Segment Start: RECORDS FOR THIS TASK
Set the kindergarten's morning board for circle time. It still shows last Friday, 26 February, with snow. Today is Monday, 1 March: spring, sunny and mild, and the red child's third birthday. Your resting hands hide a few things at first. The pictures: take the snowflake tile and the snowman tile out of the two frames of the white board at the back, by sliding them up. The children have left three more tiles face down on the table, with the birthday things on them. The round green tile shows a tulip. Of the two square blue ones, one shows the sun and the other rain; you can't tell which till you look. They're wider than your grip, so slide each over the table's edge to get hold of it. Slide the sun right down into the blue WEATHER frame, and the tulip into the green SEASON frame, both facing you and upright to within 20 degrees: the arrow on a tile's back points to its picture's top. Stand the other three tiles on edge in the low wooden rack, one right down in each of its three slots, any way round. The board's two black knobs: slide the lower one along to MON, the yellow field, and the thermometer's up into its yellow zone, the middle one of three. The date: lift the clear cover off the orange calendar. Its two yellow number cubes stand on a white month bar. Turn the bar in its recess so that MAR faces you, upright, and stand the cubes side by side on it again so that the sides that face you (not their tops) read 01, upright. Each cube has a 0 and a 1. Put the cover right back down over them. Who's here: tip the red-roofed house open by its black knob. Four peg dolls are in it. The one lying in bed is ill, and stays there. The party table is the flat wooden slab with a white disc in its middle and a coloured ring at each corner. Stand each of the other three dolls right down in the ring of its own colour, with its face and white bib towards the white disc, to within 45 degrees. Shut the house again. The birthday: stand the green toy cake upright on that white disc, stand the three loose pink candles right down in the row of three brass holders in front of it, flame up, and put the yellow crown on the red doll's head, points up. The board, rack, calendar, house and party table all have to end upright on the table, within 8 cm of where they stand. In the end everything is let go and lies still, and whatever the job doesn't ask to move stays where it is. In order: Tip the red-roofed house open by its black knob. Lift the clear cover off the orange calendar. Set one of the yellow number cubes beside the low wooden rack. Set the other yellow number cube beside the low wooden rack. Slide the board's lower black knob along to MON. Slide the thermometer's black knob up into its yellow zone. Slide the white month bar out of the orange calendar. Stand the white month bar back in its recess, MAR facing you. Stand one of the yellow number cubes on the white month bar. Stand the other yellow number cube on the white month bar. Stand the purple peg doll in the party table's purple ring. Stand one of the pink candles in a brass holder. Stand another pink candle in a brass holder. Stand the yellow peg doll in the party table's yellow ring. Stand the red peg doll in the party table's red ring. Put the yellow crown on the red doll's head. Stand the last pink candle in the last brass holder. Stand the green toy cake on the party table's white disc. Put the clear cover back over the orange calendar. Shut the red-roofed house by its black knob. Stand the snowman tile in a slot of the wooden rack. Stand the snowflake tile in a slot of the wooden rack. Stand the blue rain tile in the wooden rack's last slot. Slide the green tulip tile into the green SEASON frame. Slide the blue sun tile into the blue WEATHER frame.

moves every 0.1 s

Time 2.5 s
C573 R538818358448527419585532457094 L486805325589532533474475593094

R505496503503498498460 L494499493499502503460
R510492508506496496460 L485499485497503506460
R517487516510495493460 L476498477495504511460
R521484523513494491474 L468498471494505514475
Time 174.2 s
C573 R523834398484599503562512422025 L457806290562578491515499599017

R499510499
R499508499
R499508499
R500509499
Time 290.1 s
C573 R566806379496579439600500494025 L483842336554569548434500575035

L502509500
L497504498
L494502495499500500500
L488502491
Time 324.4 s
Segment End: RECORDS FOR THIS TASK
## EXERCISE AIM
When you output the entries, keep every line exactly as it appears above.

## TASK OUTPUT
Set the kindergarten's morning board for circle time. It still shows last Friday, 26 February, with snow. Today is Monday, 1 March: spring, sunny and mild, and the red child's third birthday. Your resting hands hide a few things at first. The pictures: take the snowflake tile and the snowman tile out of the two frames of the white board at the back, by sliding them up. The children have left three more tiles face down on the table, with the birthday things on them. The round green tile shows a tulip. Of the two square blue ones, one shows the sun and the other rain; you can't tell which till you look. They're wider than your grip, so slide each over the table's edge to get hold of it. Slide the sun right down into the blue WEATHER frame, and the tulip into the green SEASON frame, both facing you and upright to within 20 degrees: the arrow on a tile's back points to its picture's top. Stand the other three tiles on edge in the low wooden rack, one right down in each of its three slots, any way round. The board's two black knobs: slide the lower one along to MON, the yellow field, and the thermometer's up into its yellow zone, the middle one of three. The date: lift the clear cover off the orange calendar. Its two yellow number cubes stand on a white month bar. Turn the bar in its recess so that MAR faces you, upright, and stand the cubes side by side on it again so that the sides that face you (not their tops) read 01, upright. Each cube has a 0 and a 1. Put the cover right back down over them. Who's here: tip the red-roofed house open by its black knob. Four peg dolls are in it. The one lying in bed is ill, and stays there. The party table is the flat wooden slab with a white disc in its middle and a coloured ring at each corner. Stand each of the other three dolls right down in the ring of its own colour, with its face and white bib towards the white disc, to within 45 degrees. Shut the house again. The birthday: stand the green toy cake upright on that white disc, stand the three loose pink candles right down in the row of three brass holders in front of it, flame up, and put the yellow crown on the red doll's head, points up. The board, rack, calendar, house and party table all have to end upright on the table, within 8 cm of where they stand. In the end everything is let go and lies still, and whatever the job doesn't ask to move stays where it is. In order: Tip the red-roofed house open by its black knob. Lift the clear cover off the orange calendar. Set one of the yellow number cubes beside the low wooden rack. Set the other yellow number cube beside the low wooden rack. Slide the board's lower black knob along to MON. Slide the thermometer's black knob up into its yellow zone. Slide the white month bar out of the orange calendar. Stand the white month bar back in its recess, MAR facing you. Stand one of the yellow number cubes on the white month bar. Stand the other yellow number cube on the white month bar. Stand the purple peg doll in the party table's purple ring. Stand one of the pink candles in a brass holder. Stand another pink candle in a brass holder. Stand the yellow peg doll in the party table's yellow ring. Stand the red peg doll in the party table's red ring. Put the yellow crown on the red doll's head. Stand the last pink candle in the last brass holder. Stand the green toy cake on the party table's white disc. Put the clear cover back over the orange calendar. Shut the red-roofed house by its black knob. Stand the snowman tile in a slot of the wooden rack. Stand the snowflake tile in a slot of the wooden rack. Stand the blue rain tile in the wooden rack's last slot. Slide the green tulip tile into the green SEASON frame. Slide the blue sun tile into the blue WEATHER frame.

moves every 0.1 s

Time 2.5 s
C573 R538818358448527419585532457094 L486805325589532533474475593094

R505496503503498498460 L494499493499502503460
R510492508506496496460 L485499485497503506460
R517487516510495493460 L476498477495504511460
R521484523513494491474 L468498471494505514475
Time 174.2 s
C573 R523834398484599503562512422025 L457806290562578491515499599017

R499510499
R499508499
R499508499
R500509499
Time 290.1 s
C573 R566806379496579439600500494025 L483842336554569548434500575035

L502509500
L497504498
L494502495499500500500
L488502491
Time 324.4 s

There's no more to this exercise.